II.
Ma femme était un ange. Un jour que nous étions sur mon lieu de travail et qu’elle était à mes côtés, on reçut la visite d’un immense peintre proche des siens. Je ne le connaissais pas et, au début, j’étais un peu distant. Quand j’appris que c’était un artiste, il m’intéressa. Il rappelait à mon épouse les soirées du passé chez son grand-père où femmes et hommes étaient dans deux salles contiguës mais séparées et où ses tantes jouaient des morceaux inoubliables. Oud, piano et tar et la voix sublime de mon épouse. Elle fut gênée de ses évocations et eut peur de ma réaction. Je souriais.
- La lin la lin, la lin, la lin, fredonnait-il, en jouant virtuellement du piano, en pliant et dépliant ses doigts de vieux fin.
Elle rougissait à mesure qu’il narrait et lui continua en remarquant mon attention.
- Votre épouse était une jeune fille sensible et timide. Sa voix avait un timbre particulier et beaucoup de pureté mais quelque chose lui manquait, de l’ordre de l’art qui s’assume. C’est son éducation rigoriste. Ce n’est pas vraiment une artiste.

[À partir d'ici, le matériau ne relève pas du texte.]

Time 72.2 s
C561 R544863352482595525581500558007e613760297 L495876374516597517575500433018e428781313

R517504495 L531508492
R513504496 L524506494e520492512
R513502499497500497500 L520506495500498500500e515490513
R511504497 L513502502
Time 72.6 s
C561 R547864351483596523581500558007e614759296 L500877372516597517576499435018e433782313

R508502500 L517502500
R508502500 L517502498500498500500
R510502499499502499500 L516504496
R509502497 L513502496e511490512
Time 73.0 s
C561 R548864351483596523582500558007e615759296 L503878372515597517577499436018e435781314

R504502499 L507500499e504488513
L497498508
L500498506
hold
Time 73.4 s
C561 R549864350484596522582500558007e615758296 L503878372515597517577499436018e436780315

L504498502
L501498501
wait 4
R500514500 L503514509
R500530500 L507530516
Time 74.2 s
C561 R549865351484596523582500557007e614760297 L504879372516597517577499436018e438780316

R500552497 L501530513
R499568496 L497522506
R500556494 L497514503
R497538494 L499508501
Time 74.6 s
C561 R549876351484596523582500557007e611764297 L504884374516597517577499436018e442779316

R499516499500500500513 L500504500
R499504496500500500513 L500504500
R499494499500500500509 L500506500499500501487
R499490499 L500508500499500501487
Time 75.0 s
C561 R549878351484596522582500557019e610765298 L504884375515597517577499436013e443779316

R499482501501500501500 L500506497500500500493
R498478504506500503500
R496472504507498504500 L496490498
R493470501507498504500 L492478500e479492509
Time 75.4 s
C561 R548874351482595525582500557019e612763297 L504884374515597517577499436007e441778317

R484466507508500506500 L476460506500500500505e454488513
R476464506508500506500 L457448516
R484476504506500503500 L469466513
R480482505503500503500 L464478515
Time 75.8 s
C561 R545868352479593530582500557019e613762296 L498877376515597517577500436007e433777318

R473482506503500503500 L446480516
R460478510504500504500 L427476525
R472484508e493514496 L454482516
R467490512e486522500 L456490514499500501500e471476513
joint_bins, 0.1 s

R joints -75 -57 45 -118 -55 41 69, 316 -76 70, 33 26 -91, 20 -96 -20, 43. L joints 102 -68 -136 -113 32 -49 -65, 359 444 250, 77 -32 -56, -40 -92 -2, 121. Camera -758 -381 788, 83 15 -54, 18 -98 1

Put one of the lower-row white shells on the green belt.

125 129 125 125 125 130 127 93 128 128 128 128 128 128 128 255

Quand il quitta les lieux, elle bafoua qu’il était fou et qu’elle n’avait dû le croiser qu’une fois. C’était que mon épouse pensait que je pouvais la condamner ou mal penser d’elle. En réalité, elle était habitée par la peur de tout et voulait couper court à tout ce qu’elle croyait dérangeant pour la pensée sévère : celle des miens conservateurs mais aussi celle de son père. La musique, c’était chez l’autre grand-père, l’époux de sa grand-mère divorcée à seize ans. Deux mondes. Un, d’obscurité à 17h, un autre, de notes et de mer.
J’aimais ma femme et j’aimais les femmes. Un jour, je lui dis :
- Je crois que mon amour des femmes vient du fait que j’ai été orphelin du père à 6 ans.
Elle me regarda impitoyablement et dit :
- Tu as passé la soirée la bouche pleine. Fruits secs, fruits, salés … Mais que t’arrive-t-il ? Tu ne sais plus te commander ? Femmes et père décédé ? Tu vas arrêter de faire du théâtre, oui ?
Elle fulminait, je riais. Nous avions plus de 25 ans de vie commune.
Un jour d’été torride, alors que nous montions vers notre résidence d’été, et qu’elle avait été chez son dentiste en raison de rages dentaires répétées, elle décida de monter à l’arrière de ma voiture afin de s’y allonger. Elle disait être un peu dans le vague à cause de l’anesthésie et de toute façon, elle avait une peur bleue – encore une – du dentiste.
Un peu avant le début de la petite route de la mer, longeant la gare, une toute jeune femme faisait du stop. Blonde, colorée, en Jean. J’y vis une matière à s’amuser.
- Sobel, il y a une pauvre femme qui fait du stop. Allez on la prend, mesquina*, faisons une bonne action. Elle n’a probablement pas le prix du ticket.
Je me retournai vers mon épouse en riant. Son visage était défait mais ses yeux lançaient des flammes.
- Montez Madame, montez !
- Merci. J’espère que ça ne va pas déranger votre mère, Monsieur !
Votre mère ! Je jubilais. Jamais auto-stoppeuse ne fut autant traitée d’idiote après le rétablissement de ma femme. Blonde rouge, dixit mon épouse, qui fut larguée aux trois-quarts de l’autoroute quand Sobel prit le peu de forme qu’elle avait pour exiger que je la fasse descendre.
Elle avait assisté confortablement allongée à l’arrière de la voiture à un quart d’heure de drague libre des natifs de 26-30.